= Smile Dzisi =

Vice-chancellor of Koforidua Tech. University

Smile Afua Gavua Dzisi was born on 18 June 1971, to Rev. Eusebius Kofi Gavua and Mrs Rebecca Dzandu Gavua from Wusuta in the Volta Region of Ghana. She was the first female to be appointed rector in the history of the Koforidua Polytechnic now Koforidua Technical University. She is the current interim vice chancellor of the Koforidua Technical University.

== Early life ==
Professor Smile Dzisi was born 18 June 1971 in Wusuta, in the Volta Region of Ghana. She had her basic education at Saviefe Agorkpo, a rural community near Ho in the Volta Region. After her basic education, she got admitted at Mawuli School and obtained her GCE ‘O’ Level and GCE ‘A’ Level certificates.

Smile later furthered her education at the Kwame Nkrumah University of science and Technology where she received a Bachelor of Arts degree in Social Sciences from Kwame Nkrumah University of Science and Technology. She also received a Master of Public Administration degree from University of Ghana, Legon

In 2005 she studied for a Doctor of Philosophy in Entrepreneurship and Innovation at Swinburne University of Technology in Australia

== Career ==
Dzisi began her career as a teacher at St. Roses Secondary School at Akwatia. In 1999, she was appointed a Lecturer at Koforidua Polytechnic now Koforidua Technical University. On 1 August 2015, she became the first ever female in the history of Koforidua Technical University to become a rector.

She later became the Vice Chancellor of the school and now the Interim Vice Chancellor of Koforidua Technical University. She has also held some positions in the school including Head of Marketing, Campus Coordinator, Director of Research and New Programmes, and Acting Deputy Registrar (Academic), Head of Department of Purchasing and Supply.

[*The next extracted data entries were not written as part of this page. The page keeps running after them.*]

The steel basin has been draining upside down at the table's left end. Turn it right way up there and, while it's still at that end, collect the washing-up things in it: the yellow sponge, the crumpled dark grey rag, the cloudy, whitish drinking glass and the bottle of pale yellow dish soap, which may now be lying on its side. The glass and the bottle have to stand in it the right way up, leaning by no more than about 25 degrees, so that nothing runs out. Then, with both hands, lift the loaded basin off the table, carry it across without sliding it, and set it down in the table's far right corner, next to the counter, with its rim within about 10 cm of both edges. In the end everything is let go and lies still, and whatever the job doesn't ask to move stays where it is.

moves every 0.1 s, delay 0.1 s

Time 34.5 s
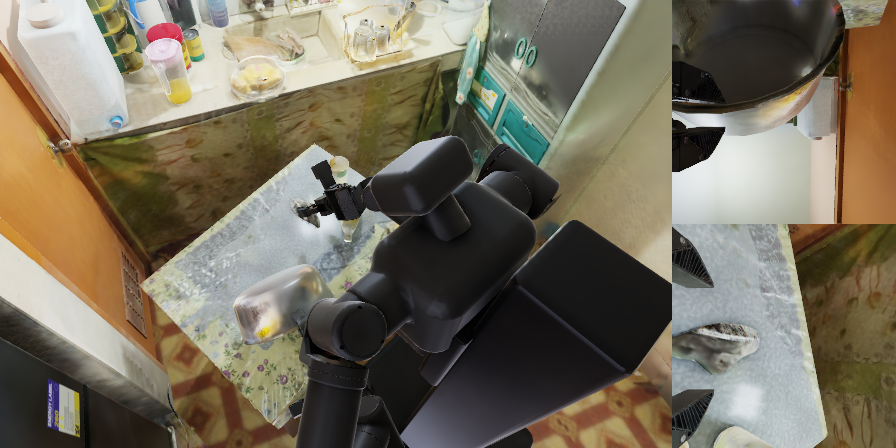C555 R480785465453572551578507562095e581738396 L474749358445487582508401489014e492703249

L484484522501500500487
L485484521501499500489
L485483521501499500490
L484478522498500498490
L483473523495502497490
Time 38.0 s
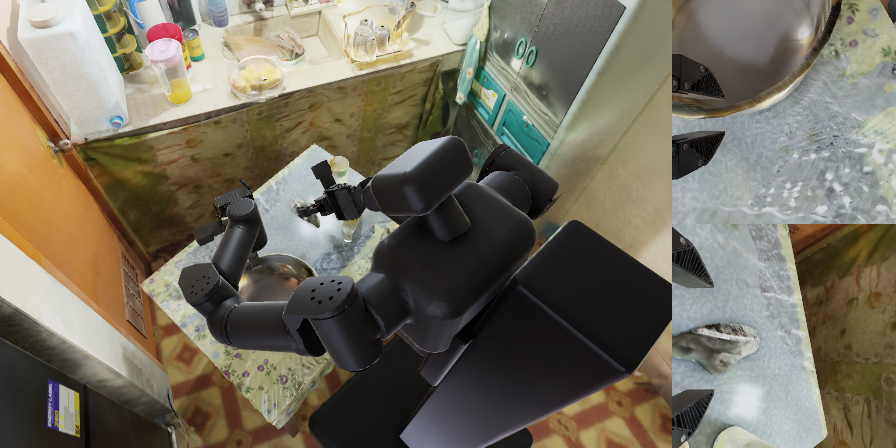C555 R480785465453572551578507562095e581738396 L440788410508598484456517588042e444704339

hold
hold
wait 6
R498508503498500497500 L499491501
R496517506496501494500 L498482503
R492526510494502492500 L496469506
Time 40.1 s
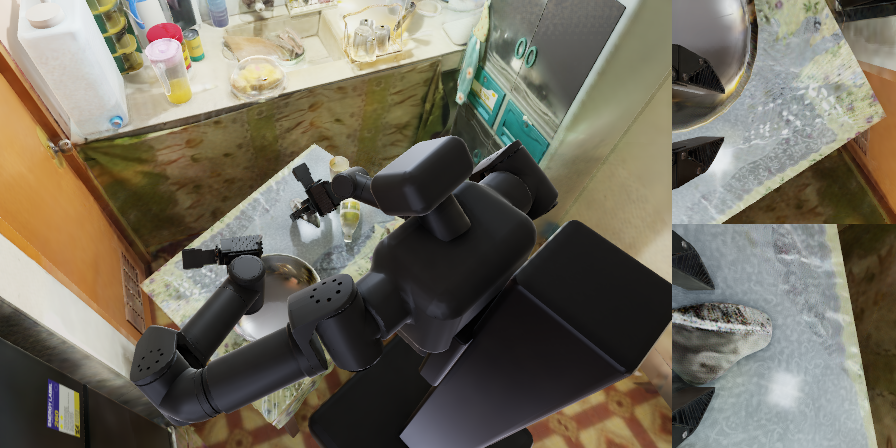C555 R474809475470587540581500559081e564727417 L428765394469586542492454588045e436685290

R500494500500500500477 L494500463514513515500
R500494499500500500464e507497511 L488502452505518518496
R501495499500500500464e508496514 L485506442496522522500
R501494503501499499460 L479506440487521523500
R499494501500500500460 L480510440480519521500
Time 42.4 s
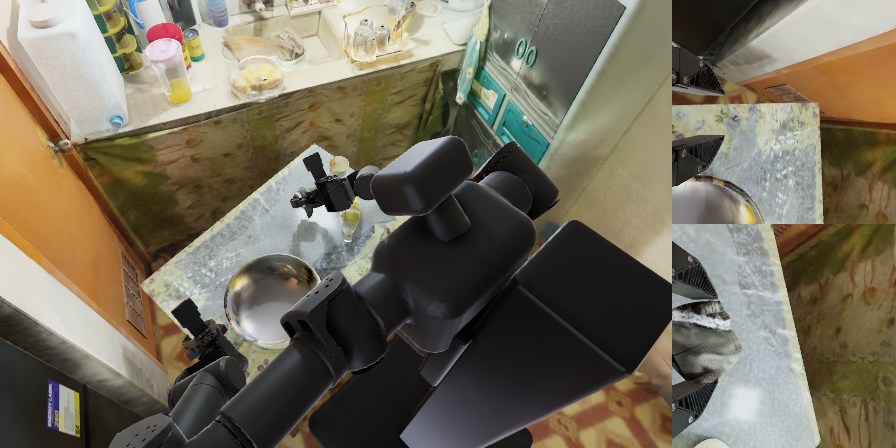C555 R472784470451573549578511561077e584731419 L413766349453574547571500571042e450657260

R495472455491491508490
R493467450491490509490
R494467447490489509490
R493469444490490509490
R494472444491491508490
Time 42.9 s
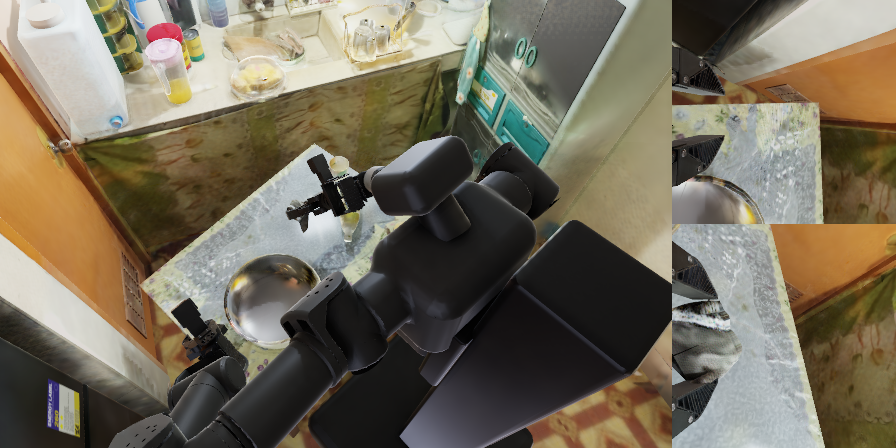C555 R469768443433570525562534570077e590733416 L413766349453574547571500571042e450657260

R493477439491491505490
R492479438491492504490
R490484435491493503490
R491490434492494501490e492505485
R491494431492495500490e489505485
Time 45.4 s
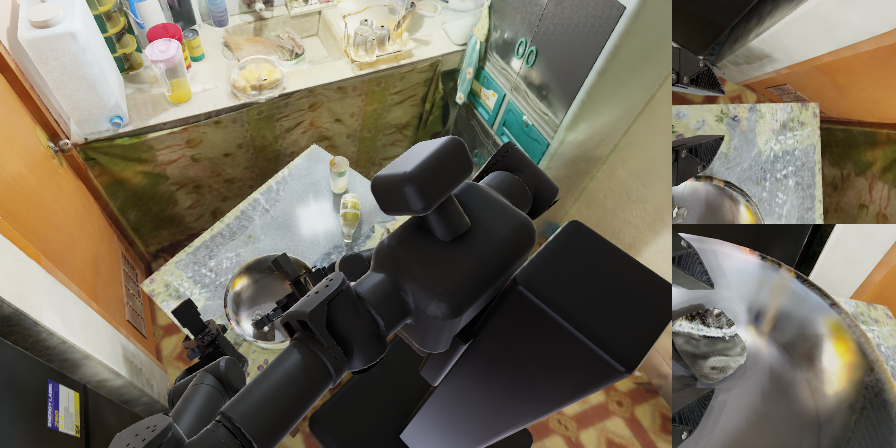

She is a member of the International Society for Professional Innovation Management, and Australian and New Zealand Academy of Management.

Dzisi is currently the vice chairperson of the Commonwealth Association of Technical Universities and Polytechnics, comprising Cameroun, Nigeria, Ghana, The Gambia and Sierra Leone.

== Honours ==
Some of the honours received include the Name in Science and Education Award by the Academic Union and the Club of Rectors of Europe, United Kingdom, the 4th Ghana Women of Excellence Award, the Daasebre Silver Jubilee Award for Excellence in Higher Education Management She was appointed as the Vice Chairperson of the Commonwealth Association of Technical Universities and Polytechnics at its recently held 52nd meeting in Kenya

== Personal life ==
Professor Dzisi is married to Dr. Stephen Yao Dzisi a medical practitioner with three children.